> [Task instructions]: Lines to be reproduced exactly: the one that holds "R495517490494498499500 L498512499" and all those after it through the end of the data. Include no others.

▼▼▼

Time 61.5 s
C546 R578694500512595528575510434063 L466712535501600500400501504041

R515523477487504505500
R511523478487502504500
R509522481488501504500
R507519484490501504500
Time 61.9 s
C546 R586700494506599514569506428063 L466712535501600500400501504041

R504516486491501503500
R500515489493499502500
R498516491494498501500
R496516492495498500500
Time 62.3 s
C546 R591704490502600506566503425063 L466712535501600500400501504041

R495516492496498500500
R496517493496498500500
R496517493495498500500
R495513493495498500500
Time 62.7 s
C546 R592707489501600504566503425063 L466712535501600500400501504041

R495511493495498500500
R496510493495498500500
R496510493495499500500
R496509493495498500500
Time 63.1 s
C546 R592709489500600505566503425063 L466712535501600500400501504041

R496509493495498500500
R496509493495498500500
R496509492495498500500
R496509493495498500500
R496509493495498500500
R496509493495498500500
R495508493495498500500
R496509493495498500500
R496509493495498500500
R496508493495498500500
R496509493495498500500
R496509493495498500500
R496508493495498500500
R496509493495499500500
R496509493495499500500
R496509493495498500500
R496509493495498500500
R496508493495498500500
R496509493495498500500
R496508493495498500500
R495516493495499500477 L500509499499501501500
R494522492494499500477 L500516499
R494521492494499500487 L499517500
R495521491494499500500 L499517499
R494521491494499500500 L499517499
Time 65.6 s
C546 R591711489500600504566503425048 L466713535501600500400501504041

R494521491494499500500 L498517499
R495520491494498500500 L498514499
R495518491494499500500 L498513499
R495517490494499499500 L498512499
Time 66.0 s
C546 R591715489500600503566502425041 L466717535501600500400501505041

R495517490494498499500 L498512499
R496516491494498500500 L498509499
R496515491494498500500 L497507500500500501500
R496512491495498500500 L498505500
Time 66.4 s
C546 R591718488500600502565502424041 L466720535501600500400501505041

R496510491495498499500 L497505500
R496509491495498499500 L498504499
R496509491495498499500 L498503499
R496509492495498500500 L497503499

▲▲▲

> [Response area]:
R495517490494498499500 L498512499
R496516491494498500500 L498509499
R496515491494498500500 L497507500500500501500
R496512491495498500500 L498505500
Time 66.4 s
C546 R591718488500600502565502424041 L466720535501600500400501505041

R496510491495498499500 L497505500
R496509491495498499500 L498504499
R496509491495498499500 L498503499
R496509492495498500500 L497503499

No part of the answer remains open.